Cordes R.1*, Schneider V.2, Schwack W.3, Haase-Aschoff P.4
1 Wein-Cordes, 84453 Mühldorf, Germany
2 Schneider-Oenologie, 55413 Weiler bei Bingen, Germany
3 Justus-Liebig-Universität Gießen, 35392 Gießen, Germany
4 Labor Dr. Haase-Aschoff, 55543 Bad Kreuznach, Germany
* Corresponding author: firstname.lastname@example.org
Liquid chromatography-mass spectrometry revealed that agglomerated corks from one manufacturer released more than 40 odorless compounds into the wine, which were not, or only in substantially lower amounts, released by natural corks. One of these compounds has been identified as suberic acid, a key component of the cork suberin polymer. It has also been detected in agglomerated corks from a second manufacturer. This contamination generates sensory changes on the palate described as the tactile perception of lingering astringency. Additional gustative changes caused by suberic acid and agglomerated corks have been confirmed by the use of an electronic tongue. In contrast to cork taint, they are identical in all bottles sealed with the agglomerated corks concerned since their production process delivers product homogeneity. Hence, they do not attract sensory attention when all bottles are sealed with the same cork, although they compromise producers’ efforts to create distinctive wines since the wines are uniformly affected by the bottle closure.

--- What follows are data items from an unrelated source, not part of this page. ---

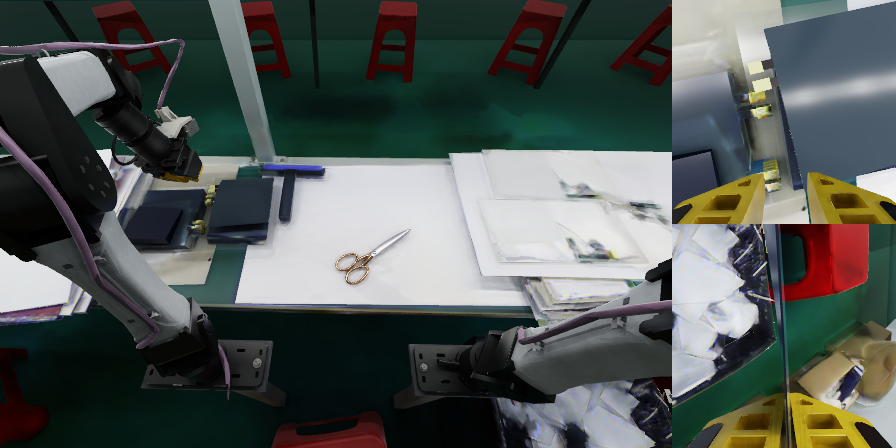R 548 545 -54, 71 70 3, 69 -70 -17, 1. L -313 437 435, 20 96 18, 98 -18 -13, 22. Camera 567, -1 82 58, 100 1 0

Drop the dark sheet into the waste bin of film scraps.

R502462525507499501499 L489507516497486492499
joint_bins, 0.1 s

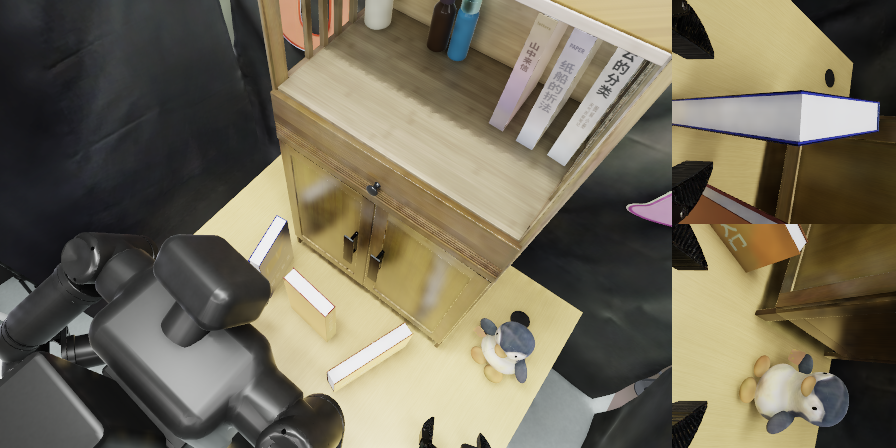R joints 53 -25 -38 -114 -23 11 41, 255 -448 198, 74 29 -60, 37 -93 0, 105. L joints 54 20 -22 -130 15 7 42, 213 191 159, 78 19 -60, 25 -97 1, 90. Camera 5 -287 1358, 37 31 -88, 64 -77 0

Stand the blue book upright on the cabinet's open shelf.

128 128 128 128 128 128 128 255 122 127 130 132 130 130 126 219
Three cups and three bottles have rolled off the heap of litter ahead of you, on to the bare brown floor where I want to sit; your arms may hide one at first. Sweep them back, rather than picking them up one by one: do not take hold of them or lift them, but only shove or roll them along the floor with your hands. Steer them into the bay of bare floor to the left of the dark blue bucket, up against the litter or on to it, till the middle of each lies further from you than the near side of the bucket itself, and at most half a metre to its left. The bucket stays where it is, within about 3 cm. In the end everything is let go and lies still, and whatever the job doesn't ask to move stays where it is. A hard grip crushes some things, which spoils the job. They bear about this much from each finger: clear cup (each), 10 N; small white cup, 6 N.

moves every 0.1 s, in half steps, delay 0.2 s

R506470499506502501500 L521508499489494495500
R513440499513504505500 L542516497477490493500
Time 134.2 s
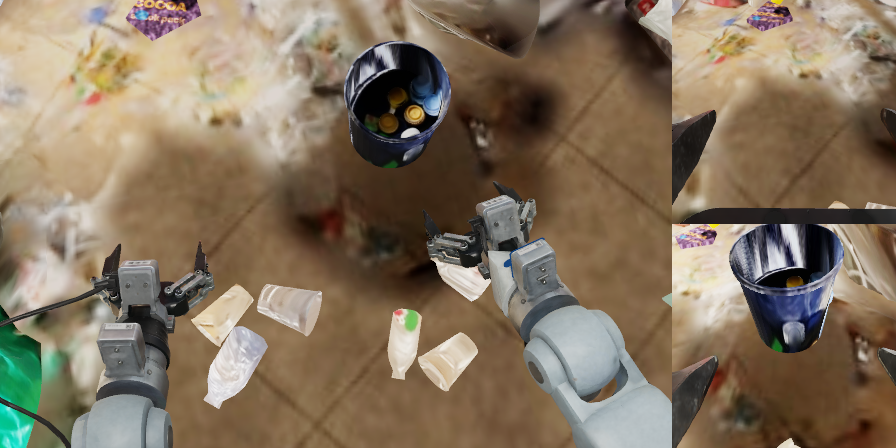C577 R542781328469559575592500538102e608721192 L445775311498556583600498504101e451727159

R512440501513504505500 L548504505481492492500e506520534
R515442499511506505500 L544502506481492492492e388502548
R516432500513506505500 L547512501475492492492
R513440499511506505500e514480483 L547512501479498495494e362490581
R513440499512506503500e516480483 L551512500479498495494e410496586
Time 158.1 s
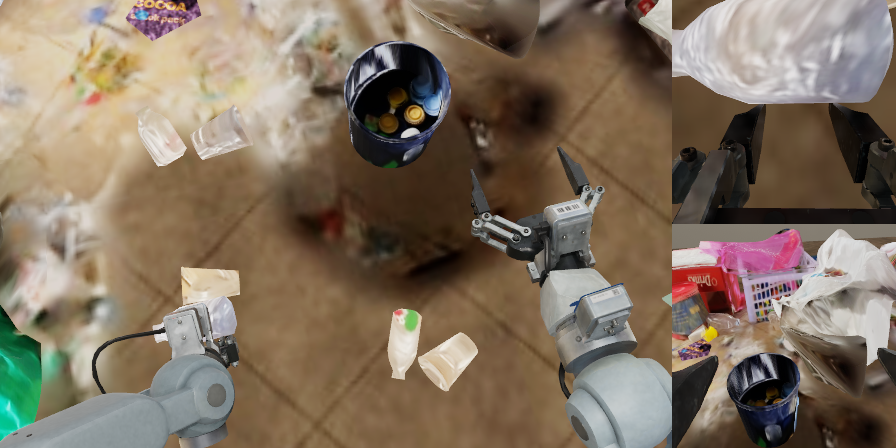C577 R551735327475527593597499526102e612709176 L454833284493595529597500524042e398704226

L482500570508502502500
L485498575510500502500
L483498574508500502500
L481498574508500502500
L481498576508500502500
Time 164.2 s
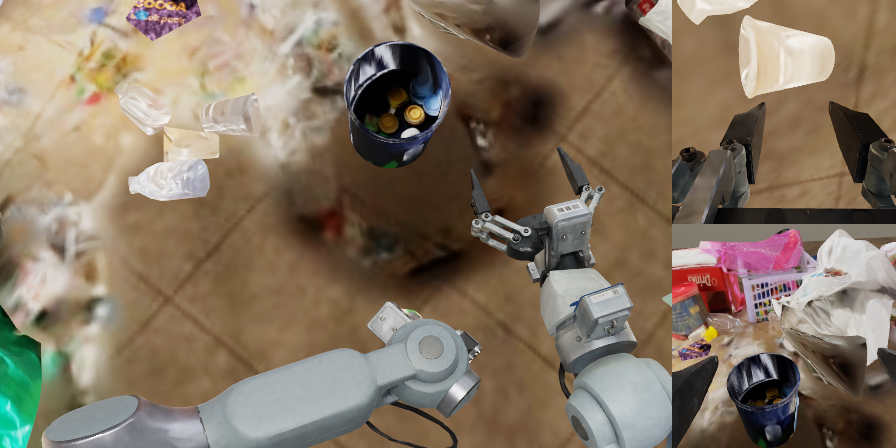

Bottle closures, like any other part of packaging, are subject to the legal requirement of uniform sensory neutrality. In order to meet this requirement, they must not release any substances into the product which could alter it. Natural cork, with its inconsistent potential influence on the product, is still permitted as a closure solely on the grounds of its biological variability and its tradition.
Natural and agglomerated corks vary in many aspects such as their oxygen permeability, their capability of flavor scalping, and their susceptibility to contributing taints of varying character to the wine. Flavor scalping was observed with regard to 1,1,6-trimethyl-1,2-dihydronaphthalene (TDN) causing ‘petrol flavor’ in some white wines (Tarasov et al. 2019), methoxypyrazines responsible for green-vegetative aroma notes (Blake et al. 2009), volatile sulfur compounds involved in ‘reduced off-flavors’ (Silva et al. 2012), and esters and monoterpenes participating in the desired fruity aroma attributes of wine (Capone et al. 2003). Among the compounds accidentally released by natural corks in odor-active amounts, 2,4,6-trichloroanisole (TCA) is the most important one, because it elicits the so-called cork taint as one of the most serious off-flavors caused by corks. Additional taint compounds such as other chloroanisoles, 2,4,6-tribromoanisole, pentachlorophenol, geosmin, 2-methylisoborneol, 1-octen-3-one, 1-octen-3-ol, guaiacol (Sefton and Simpson 2005) and 2-methoxy-3,5-dimethylpyrazine (Simpson et al 2004) were detected in cork-tainted bottled wines and in extracts from the corresponding corks. With regard to agglomerated corks, there were reports on a poorly investigated glue-related flavor caused by 1,2,3,4-tetrahydronaphthalene and traced back to unknown precursors released by agglomerated corks (Diekmann 1997).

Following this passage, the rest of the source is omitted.